Cet axe de travail est porté par Samuel Alizon, Bastien Reyné et Mircea T. Sofonea.

Le nombre de reproduction va varier au cours d’une épidémie pour deux raisons. D’une part car des mesures de santé publique sont mises en place, d’autre part car au fur et à mesure de la propagation de l’épidémie la population s’immunise, les personnes ayant guéries étant protégées contre une réinfection (au moins dans le futur proche).

En calculant le nombre de reproduction temporel \(\mathcal{R}(t)\), on peut donc connaître le risque de propagation de l’épidémie à une date \(t\). S’il est plus grand que 1, l’épidémie est toujours en croissance, s’il est plus petit que 1, elle décroît.

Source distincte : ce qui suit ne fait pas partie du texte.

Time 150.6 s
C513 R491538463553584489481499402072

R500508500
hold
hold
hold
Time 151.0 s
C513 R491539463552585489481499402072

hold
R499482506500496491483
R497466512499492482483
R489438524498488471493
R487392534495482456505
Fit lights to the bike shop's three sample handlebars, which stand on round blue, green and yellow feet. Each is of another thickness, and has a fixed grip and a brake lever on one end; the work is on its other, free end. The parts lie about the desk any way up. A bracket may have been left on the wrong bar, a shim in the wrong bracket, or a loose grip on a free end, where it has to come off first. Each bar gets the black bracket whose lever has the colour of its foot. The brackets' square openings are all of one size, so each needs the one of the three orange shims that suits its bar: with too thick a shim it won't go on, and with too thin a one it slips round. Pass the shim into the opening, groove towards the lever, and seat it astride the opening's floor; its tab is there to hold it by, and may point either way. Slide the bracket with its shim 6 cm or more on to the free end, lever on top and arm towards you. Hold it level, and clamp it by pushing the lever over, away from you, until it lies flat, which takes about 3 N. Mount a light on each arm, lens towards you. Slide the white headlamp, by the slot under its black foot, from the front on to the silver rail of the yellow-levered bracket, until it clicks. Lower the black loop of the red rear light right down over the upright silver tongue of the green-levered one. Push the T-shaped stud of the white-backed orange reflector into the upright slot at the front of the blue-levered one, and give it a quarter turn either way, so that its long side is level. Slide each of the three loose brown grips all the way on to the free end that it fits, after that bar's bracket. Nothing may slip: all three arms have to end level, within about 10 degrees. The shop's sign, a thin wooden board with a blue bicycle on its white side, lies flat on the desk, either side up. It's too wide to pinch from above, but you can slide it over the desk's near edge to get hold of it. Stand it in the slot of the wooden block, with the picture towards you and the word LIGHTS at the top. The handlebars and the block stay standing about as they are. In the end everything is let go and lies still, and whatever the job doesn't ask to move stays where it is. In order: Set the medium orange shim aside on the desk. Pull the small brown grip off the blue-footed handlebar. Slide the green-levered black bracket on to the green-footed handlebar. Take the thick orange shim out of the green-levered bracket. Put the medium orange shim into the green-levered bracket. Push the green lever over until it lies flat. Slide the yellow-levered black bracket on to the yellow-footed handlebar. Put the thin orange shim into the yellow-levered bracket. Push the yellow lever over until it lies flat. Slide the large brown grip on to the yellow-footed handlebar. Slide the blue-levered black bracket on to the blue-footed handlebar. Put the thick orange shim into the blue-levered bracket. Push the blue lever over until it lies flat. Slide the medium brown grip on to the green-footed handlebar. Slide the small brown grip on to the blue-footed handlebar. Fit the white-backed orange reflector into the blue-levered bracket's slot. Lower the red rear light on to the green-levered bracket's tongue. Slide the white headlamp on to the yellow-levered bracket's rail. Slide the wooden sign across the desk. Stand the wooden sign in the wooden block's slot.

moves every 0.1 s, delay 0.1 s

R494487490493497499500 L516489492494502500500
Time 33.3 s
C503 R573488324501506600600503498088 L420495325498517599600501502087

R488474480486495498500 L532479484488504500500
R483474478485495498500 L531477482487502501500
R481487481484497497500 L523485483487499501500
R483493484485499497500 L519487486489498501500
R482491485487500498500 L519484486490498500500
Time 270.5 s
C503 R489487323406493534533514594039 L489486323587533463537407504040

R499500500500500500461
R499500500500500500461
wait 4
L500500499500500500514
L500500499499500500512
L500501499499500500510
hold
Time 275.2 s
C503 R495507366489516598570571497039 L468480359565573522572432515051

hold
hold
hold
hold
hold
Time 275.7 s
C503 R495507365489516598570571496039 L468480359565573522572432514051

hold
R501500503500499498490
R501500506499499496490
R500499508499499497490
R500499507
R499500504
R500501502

Nous avons mis en place une application en ligne qui permet de calculer \(\mathcal{R}(t)\) dans différents pays ou régions et départements de France en utilisant différent types de données. Car, tout comme pour le nombre de reproduction de base \(\mathcal{R}_0\), son calcul requiert deux données : l’incidence (nombre de nouveaux cas par jours) et le temps de génération.

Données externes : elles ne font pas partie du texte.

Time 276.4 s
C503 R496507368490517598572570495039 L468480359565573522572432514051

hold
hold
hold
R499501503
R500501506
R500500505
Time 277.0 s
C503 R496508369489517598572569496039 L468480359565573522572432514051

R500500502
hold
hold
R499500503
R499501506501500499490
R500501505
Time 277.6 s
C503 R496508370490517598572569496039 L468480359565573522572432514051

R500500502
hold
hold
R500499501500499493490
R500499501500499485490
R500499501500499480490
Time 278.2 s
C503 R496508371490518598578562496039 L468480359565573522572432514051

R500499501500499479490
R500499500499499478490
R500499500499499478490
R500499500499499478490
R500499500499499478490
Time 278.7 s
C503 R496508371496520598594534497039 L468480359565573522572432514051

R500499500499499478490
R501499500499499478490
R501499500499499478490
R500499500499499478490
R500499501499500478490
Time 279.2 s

Le nombre de nouveaux cas par jour peut être calculé sur les dépistage, les décès, mais aussi les entrées en réanimation et les hospitalisations. Chacun de ces jeux de données a ses avantages et ses inconvénients.

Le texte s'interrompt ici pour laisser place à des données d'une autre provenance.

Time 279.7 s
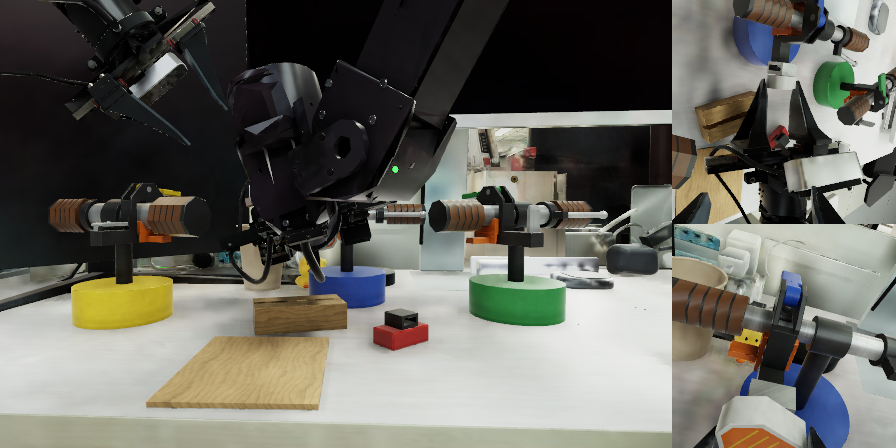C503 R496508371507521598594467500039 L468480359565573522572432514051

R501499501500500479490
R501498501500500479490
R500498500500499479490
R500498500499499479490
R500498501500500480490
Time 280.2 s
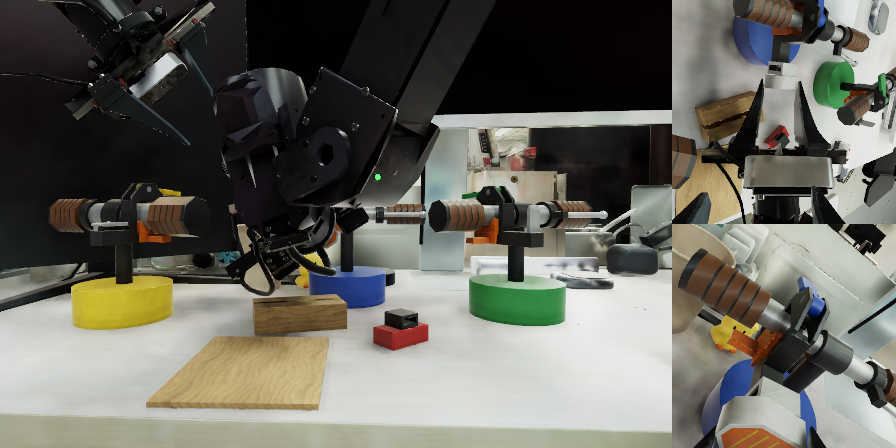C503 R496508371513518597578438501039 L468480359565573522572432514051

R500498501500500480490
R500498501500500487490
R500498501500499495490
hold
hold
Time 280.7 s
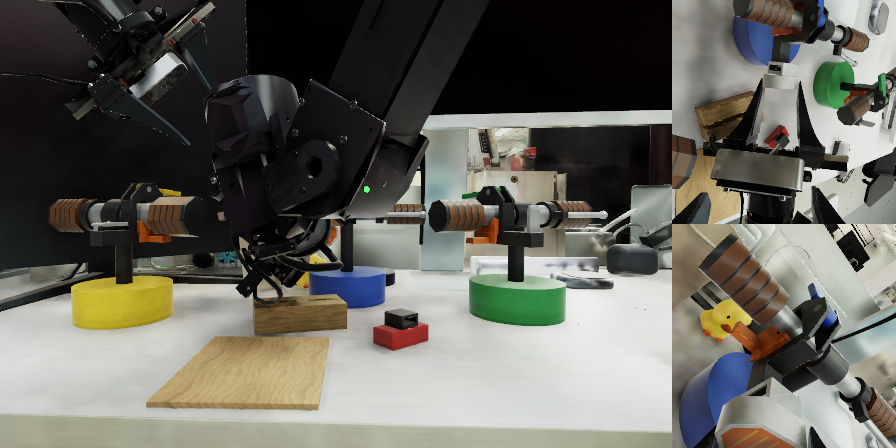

Un soucis fréquent est qu’il y a toujours un délai entre le moment où une personne est infectée, et le moment où elle peut être dépistée, hospitalisée, ou décédée. Par conséquent, il y a toujours un décalage entre le nombre de reproduction temporel mesuré et l’état de l’épidémie. Au mieux, cet écart est d’une semaine et il peut potentiellement être d’un mois.

À noter que ces estimations ne requièrent pas que tous les cas soient détectés. En revanche, il faut que la politique de dépistage soit constant au cours du temps. Si tout d’un coup vous dépistez plus, alors le nombre de cas va augmenter mécaniquement et tirer le nombre de reproduction temporel vers le haut.

À part pour les décès, nos estimations indiquent que le nombre de reproduction temporel est passé sous le seuil de 1 depuis au moins trois semaines.

Avantages Limites
connaissance de la vitesse de propagation de l’épidémie délai d’au moins une semaine avec l’épidémie
estimer l’effet des politiques de santé publique variations d’échantillonnage
pas besoin d’un modèle mécanistique

Phylodynamique

Cet axe de travail est porté par Samuel Alizon, Baptiste Elie et Gonché Danesh.

Grâce aux données génétiques des génomes de virus, il est possible d’accéder à des informations supplémentaires. C’est le travail d’un champ appelé phylodynamique et repose sur l’inférence d’arbres phylogénétiques.